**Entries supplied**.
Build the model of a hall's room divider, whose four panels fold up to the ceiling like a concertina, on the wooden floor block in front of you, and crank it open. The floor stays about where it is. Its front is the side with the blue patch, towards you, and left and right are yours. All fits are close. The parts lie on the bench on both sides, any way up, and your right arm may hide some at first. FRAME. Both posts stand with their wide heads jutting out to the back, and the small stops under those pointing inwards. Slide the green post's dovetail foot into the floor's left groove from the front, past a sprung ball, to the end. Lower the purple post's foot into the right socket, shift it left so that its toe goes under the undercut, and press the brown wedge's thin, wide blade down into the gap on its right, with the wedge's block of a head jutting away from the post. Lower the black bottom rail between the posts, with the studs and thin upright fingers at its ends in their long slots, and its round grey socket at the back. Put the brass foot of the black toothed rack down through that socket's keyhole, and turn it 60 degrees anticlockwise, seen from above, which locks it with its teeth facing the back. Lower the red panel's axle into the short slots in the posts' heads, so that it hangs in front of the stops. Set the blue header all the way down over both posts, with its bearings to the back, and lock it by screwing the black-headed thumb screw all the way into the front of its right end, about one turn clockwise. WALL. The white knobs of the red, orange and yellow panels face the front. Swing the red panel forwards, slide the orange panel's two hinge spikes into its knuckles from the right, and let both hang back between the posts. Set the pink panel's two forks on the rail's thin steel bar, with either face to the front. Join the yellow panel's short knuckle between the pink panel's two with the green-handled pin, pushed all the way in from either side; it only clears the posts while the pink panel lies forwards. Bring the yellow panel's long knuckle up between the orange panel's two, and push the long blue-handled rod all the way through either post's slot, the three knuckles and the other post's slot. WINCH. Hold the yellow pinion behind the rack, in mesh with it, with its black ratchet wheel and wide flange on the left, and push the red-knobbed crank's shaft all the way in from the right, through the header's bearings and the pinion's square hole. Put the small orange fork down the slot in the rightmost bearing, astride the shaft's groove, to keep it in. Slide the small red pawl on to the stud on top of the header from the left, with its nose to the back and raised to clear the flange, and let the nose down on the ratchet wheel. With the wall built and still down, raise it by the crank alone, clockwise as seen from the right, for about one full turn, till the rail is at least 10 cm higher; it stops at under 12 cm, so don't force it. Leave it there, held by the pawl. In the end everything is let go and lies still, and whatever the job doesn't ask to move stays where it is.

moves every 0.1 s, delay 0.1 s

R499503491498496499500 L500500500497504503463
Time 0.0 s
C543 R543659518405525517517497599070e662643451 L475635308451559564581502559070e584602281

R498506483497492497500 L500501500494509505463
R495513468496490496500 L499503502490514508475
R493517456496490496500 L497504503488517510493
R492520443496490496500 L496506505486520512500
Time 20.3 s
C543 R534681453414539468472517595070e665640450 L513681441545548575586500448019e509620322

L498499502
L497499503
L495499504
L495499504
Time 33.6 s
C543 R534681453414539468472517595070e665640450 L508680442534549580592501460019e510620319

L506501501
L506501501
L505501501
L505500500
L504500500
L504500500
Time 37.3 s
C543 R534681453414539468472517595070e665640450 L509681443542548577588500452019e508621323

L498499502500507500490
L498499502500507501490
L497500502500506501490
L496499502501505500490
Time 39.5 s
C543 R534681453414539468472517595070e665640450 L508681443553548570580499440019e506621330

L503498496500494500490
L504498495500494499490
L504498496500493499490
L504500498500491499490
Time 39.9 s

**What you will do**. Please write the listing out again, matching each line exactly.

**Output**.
Build the model of a hall's room divider, whose four panels fold up to the ceiling like a concertina, on the wooden floor block in front of you, and crank it open. The floor stays about where it is. Its front is the side with the blue patch, towards you, and left and right are yours. All fits are close. The parts lie on the bench on both sides, any way up, and your right arm may hide some at first. FRAME. Both posts stand with their wide heads jutting out to the back, and the small stops under those pointing inwards. Slide the green post's dovetail foot into the floor's left groove from the front, past a sprung ball, to the end. Lower the purple post's foot into the right socket, shift it left so that its toe goes under the undercut, and press the brown wedge's thin, wide blade down into the gap on its right, with the wedge's block of a head jutting away from the post. Lower the black bottom rail between the posts, with the studs and thin upright fingers at its ends in their long slots, and its round grey socket at the back. Put the brass foot of the black toothed rack down through that socket's keyhole, and turn it 60 degrees anticlockwise, seen from above, which locks it with its teeth facing the back. Lower the red panel's axle into the short slots in the posts' heads, so that it hangs in front of the stops. Set the blue header all the way down over both posts, with its bearings to the back, and lock it by screwing the black-headed thumb screw all the way into the front of its right end, about one turn clockwise. WALL. The white knobs of the red, orange and yellow panels face the front. Swing the red panel forwards, slide the orange panel's two hinge spikes into its knuckles from the right, and let both hang back between the posts. Set the pink panel's two forks on the rail's thin steel bar, with either face to the front. Join the yellow panel's short knuckle between the pink panel's two with the green-handled pin, pushed all the way in from either side; it only clears the posts while the pink panel lies forwards. Bring the yellow panel's long knuckle up between the orange panel's two, and push the long blue-handled rod all the way through either post's slot, the three knuckles and the other post's slot. WINCH. Hold the yellow pinion behind the rack, in mesh with it, with its black ratchet wheel and wide flange on the left, and push the red-knobbed crank's shaft all the way in from the right, through the header's bearings and the pinion's square hole. Put the small orange fork down the slot in the rightmost bearing, astride the shaft's groove, to keep it in. Slide the small red pawl on to the stud on top of the header from the left, with its nose to the back and raised to clear the flange, and let the nose down on the ratchet wheel. With the wall built and still down, raise it by the crank alone, clockwise as seen from the right, for about one full turn, till the rail is at least 10 cm higher; it stops at under 12 cm, so don't force it. Leave it there, held by the pawl. In the end everything is let go and lies still, and whatever the job doesn't ask to move stays where it is.

moves every 0.1 s, delay 0.1 s

R499503491498496499500 L500500500497504503463
Time 0.0 s
C543 R543659518405525517517497599070e662643451 L475635308451559564581502559070e584602281

R498506483497492497500 L500501500494509505463
R495513468496490496500 L499503502490514508475
R493517456496490496500 L497504503488517510493
R492520443496490496500 L496506505486520512500
Time 20.3 s
C543 R534681453414539468472517595070e665640450 L513681441545548575586500448019e509620322

L498499502
L497499503
L495499504
L495499504
Time 33.6 s
C543 R534681453414539468472517595070e665640450 L508680442534549580592501460019e510620319

L506501501
L506501501
L505501501
L505500500
L504500500
L504500500
Time 37.3 s
C543 R534681453414539468472517595070e665640450 L509681443542548577588500452019e508621323

L498499502500507500490
L498499502500507501490
L497500502500506501490
L496499502501505500490
Time 39.5 s
C543 R534681453414539468472517595070e665640450 L508681443553548570580499440019e506621330

L503498496500494500490
L504498495500494499490
L504498496500493499490
L504500498500491499490
Time 39.9 s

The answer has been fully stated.